Court Opinion

ID: 5008071
Source: CourtListenerOpinion
Date Created: 2021-10-01 02:21:27.029944+00
Date Added: 2024-06-11T08:17:20.226492
License: Public Domain

On Appellee’s Motion for Rehearing.
' [5] Loose expressions in the original opinion have misled appellee into the conclusion that this court held that a justice of the peace court has no jurisdiction to entertain a bill of review to set aside its former judgment and enter a second judgment in lieu thereof. Such was not our purpose. Justice of the peace courts undoubtedly have such jurisdiction, the same as county and district courts have.

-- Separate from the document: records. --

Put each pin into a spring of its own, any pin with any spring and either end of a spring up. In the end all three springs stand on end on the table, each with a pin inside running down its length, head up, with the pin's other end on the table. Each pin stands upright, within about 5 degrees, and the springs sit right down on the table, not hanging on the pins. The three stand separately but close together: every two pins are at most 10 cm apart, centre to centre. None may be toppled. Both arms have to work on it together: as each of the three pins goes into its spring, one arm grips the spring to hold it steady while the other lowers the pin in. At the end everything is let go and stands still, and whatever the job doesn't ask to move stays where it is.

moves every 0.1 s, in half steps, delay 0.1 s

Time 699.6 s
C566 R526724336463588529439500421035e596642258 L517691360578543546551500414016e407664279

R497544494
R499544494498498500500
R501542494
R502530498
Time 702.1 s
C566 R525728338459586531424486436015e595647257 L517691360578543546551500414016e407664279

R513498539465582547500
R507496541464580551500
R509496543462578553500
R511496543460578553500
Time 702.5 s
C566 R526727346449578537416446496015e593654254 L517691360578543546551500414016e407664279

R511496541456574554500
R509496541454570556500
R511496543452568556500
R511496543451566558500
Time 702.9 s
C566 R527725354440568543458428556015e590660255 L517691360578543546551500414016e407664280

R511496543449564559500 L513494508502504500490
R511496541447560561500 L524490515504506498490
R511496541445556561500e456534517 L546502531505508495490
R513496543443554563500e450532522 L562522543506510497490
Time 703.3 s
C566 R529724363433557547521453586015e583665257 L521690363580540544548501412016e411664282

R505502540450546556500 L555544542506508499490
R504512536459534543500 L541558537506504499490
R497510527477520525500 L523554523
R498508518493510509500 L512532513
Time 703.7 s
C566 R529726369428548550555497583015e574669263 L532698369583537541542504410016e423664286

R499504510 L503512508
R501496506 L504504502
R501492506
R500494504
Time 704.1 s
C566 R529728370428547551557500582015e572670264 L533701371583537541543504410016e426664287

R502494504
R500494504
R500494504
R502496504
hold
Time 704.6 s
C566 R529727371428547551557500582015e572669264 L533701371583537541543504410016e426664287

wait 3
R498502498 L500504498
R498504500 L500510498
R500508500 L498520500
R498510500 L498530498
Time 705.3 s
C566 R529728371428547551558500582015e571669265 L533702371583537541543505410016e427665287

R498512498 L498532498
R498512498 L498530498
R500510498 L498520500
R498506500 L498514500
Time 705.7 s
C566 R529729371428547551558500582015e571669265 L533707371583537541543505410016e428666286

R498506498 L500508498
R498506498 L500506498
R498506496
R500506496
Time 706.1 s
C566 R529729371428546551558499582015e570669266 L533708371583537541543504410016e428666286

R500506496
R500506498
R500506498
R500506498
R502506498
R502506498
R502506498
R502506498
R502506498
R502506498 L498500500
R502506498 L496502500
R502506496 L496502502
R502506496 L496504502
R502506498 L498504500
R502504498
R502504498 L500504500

What we intended to decide, and what we wish here to reiterate, is that, in a bill of review proceeding no court has the power at one term to set aside a judgment regularly rendered at a former term without „at the same time, and in the same action and judgment, again rendering judgment on the merits; that a judgment in such proceeding which merely sets aside the former judgment — merely grants a new trial — without at the same time and in the same decree rendering judgment upon the merits, is a nullity, or, in the language of our Supreme Court, is “ineffectual,” and leaves the former judgment “standing undisturbed.” Hermann, Hospital Estate v. Nachant (Tex.Com.App.) 55 S.W.(2d) 505. Applying that wholesome rule to this case, the judgment in the bill of review proceedings in the justice of the peace court, which purported merely to set aside the former judgment, was ineffectual, and the original judgment still stands, subject to the bill of review pending in that court, and undisturbed by the subsequent proceedings in the litigation.
We make this explanation in deference to appellee’s motion for rehearing, which will be overruled.